To live rolefully, we must aim to be mindful in our roles (how we behave and respond), of our roles (how we define and carry them), and of the impact our roles have on others. Whether we are parents, friends, mentors, colleagues, or caregivers, every role we occupy influences the emotional and relational spaces we share. By bringing awareness to these dimensions, we not only deepen our own sense of self, but we also create more meaningful and fulfilling relationships.
By developing these three core components of self-compassion we can lead a roleful life.
Self-esteem
Daiki shares that self-esteem plays a role, too. Research has shown that self-esteem is a key factor in how attachment anxiety and avoidance affect our well-being. Individuals with low self-esteem tend to experience greater insecurity in relationships, which in turn can undermine their sense of rolefulness—especially in roles that involve emotional connection, like parenting or caregiving.

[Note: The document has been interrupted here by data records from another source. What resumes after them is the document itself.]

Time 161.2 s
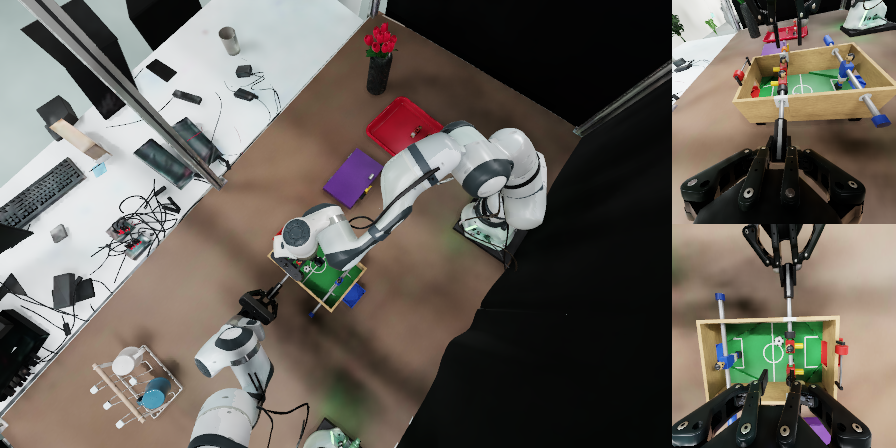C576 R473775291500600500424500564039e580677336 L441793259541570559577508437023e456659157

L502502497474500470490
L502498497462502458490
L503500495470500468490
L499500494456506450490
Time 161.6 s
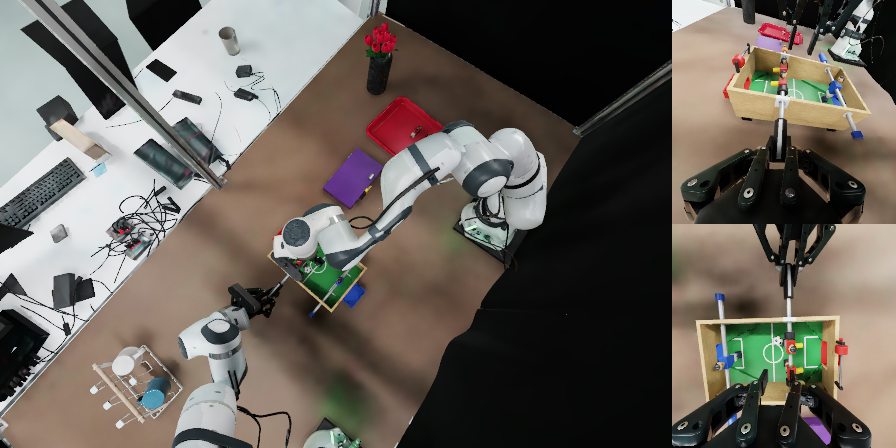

This is where self-compassion becomes essential. It helps buffer the effects of attachment anxiety by fostering a more stable sense of self-worth. In fact, our research found that self-compassion doesn’t just improve self-esteem—it also moderates how self-esteem influences well-being overall.

When people cultivate both self-compassion and rolefulness, they’re more likely to develop healthier self-esteem. And with that foundation, they can step into their roles more confidently, more authentically, and with a greater sense of purpose. In that way, self-esteem becomes a kind of bridge between self-compassion and rolefulness—supporting a more resilient and integrated self across all areas of life.
When our self-esteem is grounded in both self-compassion and a sense of rolefulness, we become better equipped to explore and embrace roles that genuinely align with who we are.
Instead of seeking validation through external approval or rigid expectations, we begin to trust our internal compass.
This inner confidence gives us the courage to experiment, reflect, and grow—making it easier to recognize when a role feels authentic and right.
It’s through this process of self-trust and exploration that we begin to identify the roles that feel not only meaningful, but truly our own—what Daiki and I call unique rolefulness.